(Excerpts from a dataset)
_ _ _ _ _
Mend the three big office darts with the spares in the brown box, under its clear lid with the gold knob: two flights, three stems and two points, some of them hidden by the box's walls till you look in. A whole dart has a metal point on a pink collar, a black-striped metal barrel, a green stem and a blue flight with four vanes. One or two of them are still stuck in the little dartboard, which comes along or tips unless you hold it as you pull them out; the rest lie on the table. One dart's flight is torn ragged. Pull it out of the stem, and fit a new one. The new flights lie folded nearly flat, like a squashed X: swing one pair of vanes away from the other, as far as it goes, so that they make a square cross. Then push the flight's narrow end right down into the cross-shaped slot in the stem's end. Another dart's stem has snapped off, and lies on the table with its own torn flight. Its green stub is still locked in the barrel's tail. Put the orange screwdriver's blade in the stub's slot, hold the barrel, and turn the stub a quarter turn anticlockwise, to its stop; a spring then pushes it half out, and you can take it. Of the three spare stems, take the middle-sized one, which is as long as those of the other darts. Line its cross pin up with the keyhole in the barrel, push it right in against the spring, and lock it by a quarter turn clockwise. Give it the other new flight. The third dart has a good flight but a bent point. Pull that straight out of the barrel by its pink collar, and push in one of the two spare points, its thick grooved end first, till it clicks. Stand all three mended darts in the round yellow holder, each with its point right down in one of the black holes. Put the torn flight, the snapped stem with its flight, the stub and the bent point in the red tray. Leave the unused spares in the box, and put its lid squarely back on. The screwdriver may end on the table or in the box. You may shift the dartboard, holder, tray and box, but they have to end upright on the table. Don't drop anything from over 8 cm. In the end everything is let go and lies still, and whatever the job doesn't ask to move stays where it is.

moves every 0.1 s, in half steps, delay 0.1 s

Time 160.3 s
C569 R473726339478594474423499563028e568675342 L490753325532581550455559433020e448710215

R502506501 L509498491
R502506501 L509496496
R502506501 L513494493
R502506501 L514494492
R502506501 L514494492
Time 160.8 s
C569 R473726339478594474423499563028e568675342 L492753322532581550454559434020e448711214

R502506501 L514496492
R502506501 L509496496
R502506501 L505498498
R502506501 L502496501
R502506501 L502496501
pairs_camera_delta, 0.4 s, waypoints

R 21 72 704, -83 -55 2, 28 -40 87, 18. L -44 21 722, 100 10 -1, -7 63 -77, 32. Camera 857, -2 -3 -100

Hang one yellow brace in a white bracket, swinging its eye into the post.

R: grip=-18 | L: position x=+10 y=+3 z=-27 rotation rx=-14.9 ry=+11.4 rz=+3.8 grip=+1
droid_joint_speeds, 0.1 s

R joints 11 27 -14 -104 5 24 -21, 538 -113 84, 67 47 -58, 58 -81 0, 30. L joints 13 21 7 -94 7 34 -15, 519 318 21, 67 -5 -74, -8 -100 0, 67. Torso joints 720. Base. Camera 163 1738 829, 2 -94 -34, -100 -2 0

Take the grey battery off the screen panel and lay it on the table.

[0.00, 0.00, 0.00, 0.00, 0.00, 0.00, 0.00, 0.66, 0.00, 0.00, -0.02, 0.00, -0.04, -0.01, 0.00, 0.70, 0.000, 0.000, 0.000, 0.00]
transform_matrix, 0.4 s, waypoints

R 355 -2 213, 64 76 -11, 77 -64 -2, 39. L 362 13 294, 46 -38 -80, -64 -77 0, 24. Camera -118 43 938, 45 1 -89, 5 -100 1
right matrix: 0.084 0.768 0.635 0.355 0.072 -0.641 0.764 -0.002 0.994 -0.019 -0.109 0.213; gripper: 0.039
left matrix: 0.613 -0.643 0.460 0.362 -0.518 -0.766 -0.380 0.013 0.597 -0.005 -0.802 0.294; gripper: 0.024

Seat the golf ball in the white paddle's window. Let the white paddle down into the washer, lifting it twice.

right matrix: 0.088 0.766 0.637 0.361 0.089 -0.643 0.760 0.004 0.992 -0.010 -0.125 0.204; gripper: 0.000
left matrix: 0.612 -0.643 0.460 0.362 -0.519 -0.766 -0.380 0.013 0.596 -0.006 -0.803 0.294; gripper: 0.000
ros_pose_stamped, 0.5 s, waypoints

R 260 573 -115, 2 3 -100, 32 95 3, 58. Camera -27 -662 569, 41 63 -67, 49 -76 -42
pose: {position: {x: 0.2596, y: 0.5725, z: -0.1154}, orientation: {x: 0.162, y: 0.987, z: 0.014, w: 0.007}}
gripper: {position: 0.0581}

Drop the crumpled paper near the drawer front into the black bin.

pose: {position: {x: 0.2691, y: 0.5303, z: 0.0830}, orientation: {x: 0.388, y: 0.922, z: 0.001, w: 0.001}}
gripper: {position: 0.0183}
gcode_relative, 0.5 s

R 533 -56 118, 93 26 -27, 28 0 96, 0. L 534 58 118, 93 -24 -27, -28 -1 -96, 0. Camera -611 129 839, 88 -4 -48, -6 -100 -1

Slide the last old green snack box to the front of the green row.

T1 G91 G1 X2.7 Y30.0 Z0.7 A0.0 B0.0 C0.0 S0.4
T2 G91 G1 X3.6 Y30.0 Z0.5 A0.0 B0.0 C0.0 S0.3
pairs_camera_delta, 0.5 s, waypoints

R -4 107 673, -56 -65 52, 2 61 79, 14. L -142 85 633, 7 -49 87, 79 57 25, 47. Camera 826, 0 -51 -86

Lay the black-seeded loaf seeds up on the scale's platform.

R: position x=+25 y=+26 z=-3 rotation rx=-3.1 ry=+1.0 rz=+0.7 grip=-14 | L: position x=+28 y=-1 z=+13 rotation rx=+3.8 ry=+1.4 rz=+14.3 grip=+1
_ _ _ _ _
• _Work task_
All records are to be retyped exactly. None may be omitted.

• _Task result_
Mend the three big office darts with the spares in the brown box, under its clear lid with the gold knob: two flights, three stems and two points, some of them hidden by the box's walls till you look in. A whole dart has a metal point on a pink collar, a black-striped metal barrel, a green stem and a blue flight with four vanes. One or two of them are still stuck in the little dartboard, which comes along or tips unless you hold it as you pull them out; the rest lie on the table. One dart's flight is torn ragged. Pull it out of the stem, and fit a new one. The new flights lie folded nearly flat, like a squashed X: swing one pair of vanes away from the other, as far as it goes, so that they make a square cross. Then push the flight's narrow end right down into the cross-shaped slot in the stem's end. Another dart's stem has snapped off, and lies on the table with its own torn flight. Its green stub is still locked in the barrel's tail. Put the orange screwdriver's blade in the stub's slot, hold the barrel, and turn the stub a quarter turn anticlockwise, to its stop; a spring then pushes it half out, and you can take it. Of the three spare stems, take the middle-sized one, which is as long as those of the other darts. Line its cross pin up with the keyhole in the barrel, push it right in against the spring, and lock it by a quarter turn clockwise. Give it the other new flight. The third dart has a good flight but a bent point. Pull that straight out of the barrel by its pink collar, and push in one of the two spare points, its thick grooved end first, till it clicks. Stand all three mended darts in the round yellow holder, each with its point right down in one of the black holes. Put the torn flight, the snapped stem with its flight, the stub and the bent point in the red tray. Leave the unused spares in the box, and put its lid squarely back on. The screwdriver may end on the table or in the box. You may shift the dartboard, holder, tray and box, but they have to end upright on the table. Don't drop anything from over 8 cm. In the end everything is let go and lies still, and whatever the job doesn't ask to move stays where it is.

moves every 0.1 s, in half steps, delay 0.1 s

Time 160.3 s
C569 R473726339478594474423499563028e568675342 L490753325532581550455559433020e448710215

R502506501 L509498491
R502506501 L509496496
R502506501 L513494493
R502506501 L514494492
R502506501 L514494492
Time 160.8 s
C569 R473726339478594474423499563028e568675342 L492753322532581550454559434020e448711214

R502506501 L514496492
R502506501 L509496496
R502506501 L505498498
R502506501 L502496501
R502506501 L502496501
pairs_camera_delta, 0.4 s, waypoints

R 21 72 704, -83 -55 2, 28 -40 87, 18. L -44 21 722, 100 10 -1, -7 63 -77, 32. Camera 857, -2 -3 -100

Hang one yellow brace in a white bracket, swinging its eye into the post.

R: grip=-18 | L: position x=+10 y=+3 z=-27 rotation rx=-14.9 ry=+11.4 rz=+3.8 grip=+1
droid_joint_speeds, 0.1 s

R joints 11 27 -14 -104 5 24 -21, 538 -113 84, 67 47 -58, 58 -81 0, 30. L joints 13 21 7 -94 7 34 -15, 519 318 21, 67 -5 -74, -8 -100 0, 67. Torso joints 720. Base. Camera 163 1738 829, 2 -94 -34, -100 -2 0

Take the grey battery off the screen panel and lay it on the table.

[0.00, 0.00, 0.00, 0.00, 0.00, 0.00, 0.00, 0.66, 0.00, 0.00, -0.02, 0.00, -0.04, -0.01, 0.00, 0.70, 0.000, 0.000, 0.000, 0.00]
transform_matrix, 0.4 s, waypoints

R 355 -2 213, 64 76 -11, 77 -64 -2, 39. L 362 13 294, 46 -38 -80, -64 -77 0, 24. Camera -118 43 938, 45 1 -89, 5 -100 1
right matrix: 0.084 0.768 0.635 0.355 0.072 -0.641 0.764 -0.002 0.994 -0.019 -0.109 0.213; gripper: 0.039
left matrix: 0.613 -0.643 0.460 0.362 -0.518 -0.766 -0.380 0.013 0.597 -0.005 -0.802 0.294; gripper: 0.024

Seat the golf ball in the white paddle's window. Let the white paddle down into the washer, lifting it twice.

right matrix: 0.088 0.766 0.637 0.361 0.089 -0.643 0.760 0.004 0.992 -0.010 -0.125 0.204; gripper: 0.000
left matrix: 0.612 -0.643 0.460 0.362 -0.519 -0.766 -0.380 0.013 0.596 -0.006 -0.803 0.294; gripper: 0.000
ros_pose_stamped, 0.5 s, waypoints

R 260 573 -115, 2 3 -100, 32 95 3, 58. Camera -27 -662 569, 41 63 -67, 49 -76 -42
pose: {position: {x: 0.2596, y: 0.5725, z: -0.1154}, orientation: {x: 0.162, y: 0.987, z: 0.014, w: 0.007}}
gripper: {position: 0.0581}

Drop the crumpled paper near the drawer front into the black bin.

pose: {position: {x: 0.2691, y: 0.5303, z: 0.0830}, orientation: {x: 0.388, y: 0.922, z: 0.001, w: 0.001}}
gripper: {position: 0.0183}
gcode_relative, 0.5 s

R 533 -56 118, 93 26 -27, 28 0 96, 0. L 534 58 118, 93 -24 -27, -28 -1 -96, 0. Camera -611 129 839, 88 -4 -48, -6 -100 -1

Slide the last old green snack box to the front of the green row.

T1 G91 G1 X2.7 Y30.0 Z0.7 A0.0 B0.0 C0.0 S0.4
T2 G91 G1 X3.6 Y30.0 Z0.5 A0.0 B0.0 C0.0 S0.3
pairs_camera_delta, 0.5 s, waypoints

R -4 107 673, -56 -65 52, 2 61 79, 14. L -142 85 633, 7 -49 87, 79 57 25, 47. Camera 826, 0 -51 -86

Lay the black-seeded loaf seeds up on the scale's platform.

R: position x=+25 y=+26 z=-3 rotation rx=-3.1 ry=+1.0 rz=+0.7 grip=-14 | L: position x=+28 y=-1 z=+13 rotation rx=+3.8 ry=+1.4 rz=+14.3 grip=+1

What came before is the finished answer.